ネオーラル®25mgカプセルの添加物として用いられているものは、「グリセリン脂肪酸エステル、プロピレングリコール、エタノール、ポリオキシエチレン硬化ヒマシ油、トコフェロール。カプセル本体にゼラチン、グリセリン、プロピレングリコール、酸化チタン、三二酸化鉄含有」です(参照:添付文書)。
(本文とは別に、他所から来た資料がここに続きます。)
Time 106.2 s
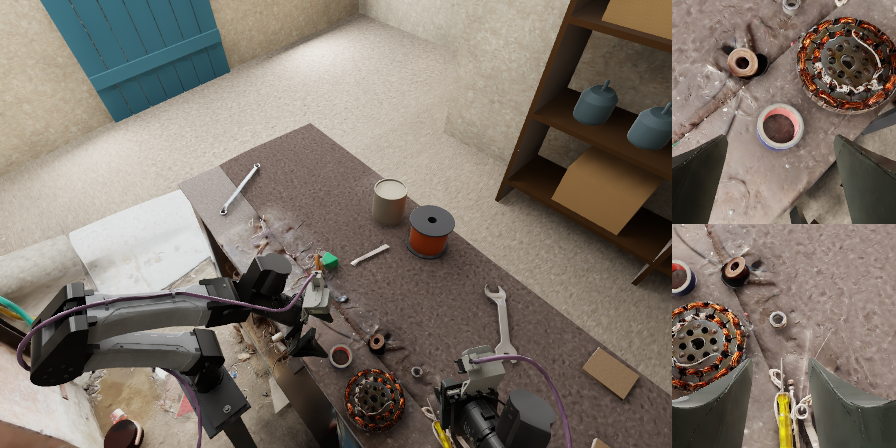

FCの添加物として用いられているものは、「プロピレングリコール脂肪酸エステル、ポリオキシルヒマシ油、エタノール他5成分 カプセル本体にゼラチン、コハク化ゼラチン、 濃グリセリン、D -ソルビトール、酸化チタン、パラオキシ安息香酸エチル、パラオキシ安息 香酸プロピル」です(参照:添付文書1頁 PDF)。


そのほか

ノバルティス ファーマ株式会社
 ・免疫抑制剤「ネオーラル®」の特許権に基づいて3社を提訴(2007年11月1日付けプレスリリース)[web魚拓
 :「ノバルティスが保有するシクロスポリンのマイクロエマルジョン製剤(免疫抑制剤「ネオーラル®/ NEORAL®」)に関する特許第1996397号に基づき、富士カプセル株式会社が製造販売し、富士製薬工業株式会社および日本ジェネリック株式会社が販売している「シクロスポリンカプセル25mg『FC』®」および「シクロスポリンカプセル50mg『FC』®」について、富士カプセル株式会社に対し製造販売差止等、富士製薬工業株式会社および日本ジェネリック株式会社に対し販売差止等を求めて、2007年10月29日付けで東京地方裁判所に訴えを提起」。


[注釈]

*1 まったく同じ成分名で異なる種類の薬が猫に使われている例として身近なものにステロイド剤の内服薬「プレドニゾロン(成分名)」があります(商品名一覧おくすり110番)。商品名検索にはhealth クリックが便利です。お手持ちのお薬に刻印されているコードから商品名を探すことができます。

 →☆参照:猫にステロイド携帯版

これらの薬剤は成分がまったく同一であるものの、猫それぞれの個体や状態によって効果が異なることはよく知られています。そこで、治療の際にある種類の薬剤(商品名A)でプレドニゾロンの効果が実感できない場合、他の種類(商品名BやC)に変更して効果を実感できるかどうかを確かめることが行われています。